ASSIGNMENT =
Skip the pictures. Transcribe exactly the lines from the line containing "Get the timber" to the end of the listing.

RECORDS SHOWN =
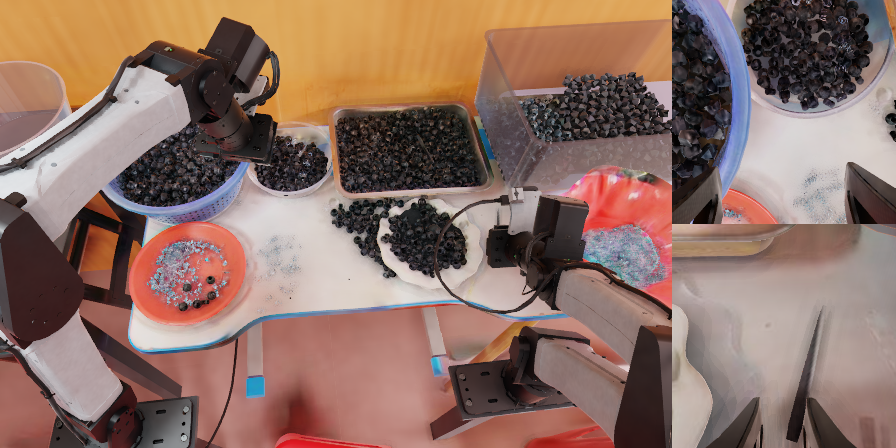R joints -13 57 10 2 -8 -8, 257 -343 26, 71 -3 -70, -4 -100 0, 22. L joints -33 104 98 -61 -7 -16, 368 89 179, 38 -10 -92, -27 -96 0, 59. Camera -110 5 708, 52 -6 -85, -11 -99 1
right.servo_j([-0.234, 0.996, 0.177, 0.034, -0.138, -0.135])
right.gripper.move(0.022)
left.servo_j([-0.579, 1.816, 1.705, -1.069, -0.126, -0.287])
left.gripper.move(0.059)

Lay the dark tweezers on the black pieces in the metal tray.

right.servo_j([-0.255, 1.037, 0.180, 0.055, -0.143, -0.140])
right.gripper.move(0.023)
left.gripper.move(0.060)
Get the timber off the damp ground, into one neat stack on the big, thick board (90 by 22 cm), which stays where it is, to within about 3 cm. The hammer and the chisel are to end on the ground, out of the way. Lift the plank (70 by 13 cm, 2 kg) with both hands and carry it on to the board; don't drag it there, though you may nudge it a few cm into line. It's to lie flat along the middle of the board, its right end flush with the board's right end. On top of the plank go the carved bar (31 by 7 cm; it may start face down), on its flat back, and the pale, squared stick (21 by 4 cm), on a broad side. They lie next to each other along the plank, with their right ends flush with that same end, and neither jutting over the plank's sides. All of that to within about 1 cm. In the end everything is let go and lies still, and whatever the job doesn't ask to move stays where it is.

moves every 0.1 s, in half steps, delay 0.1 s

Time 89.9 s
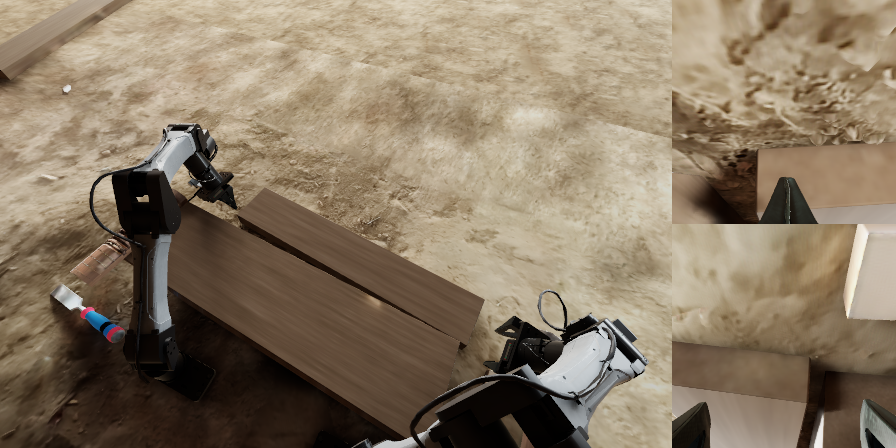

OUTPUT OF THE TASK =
Get the timber off the damp ground, into one neat stack on the big, thick board (90 by 22 cm), which stays where it is, to within about 3 cm. The hammer and the chisel are to end on the ground, out of the way. Lift the plank (70 by 13 cm, 2 kg) with both hands and carry it on to the board; don't drag it there, though you may nudge it a few cm into line. It's to lie flat along the middle of the board, its right end flush with the board's right end. On top of the plank go the carved bar (31 by 7 cm; it may start face down), on its flat back, and the pale, squared stick (21 by 4 cm), on a broad side. They lie next to each other along the plank, with their right ends flush with that same end, and neither jutting over the plank's sides. All of that to within about 1 cm. In the end everything is let go and lies still, and whatever the job doesn't ask to move stays where it is.

moves every 0.1 s, in half steps, delay 0.1 s

Time 89.9 s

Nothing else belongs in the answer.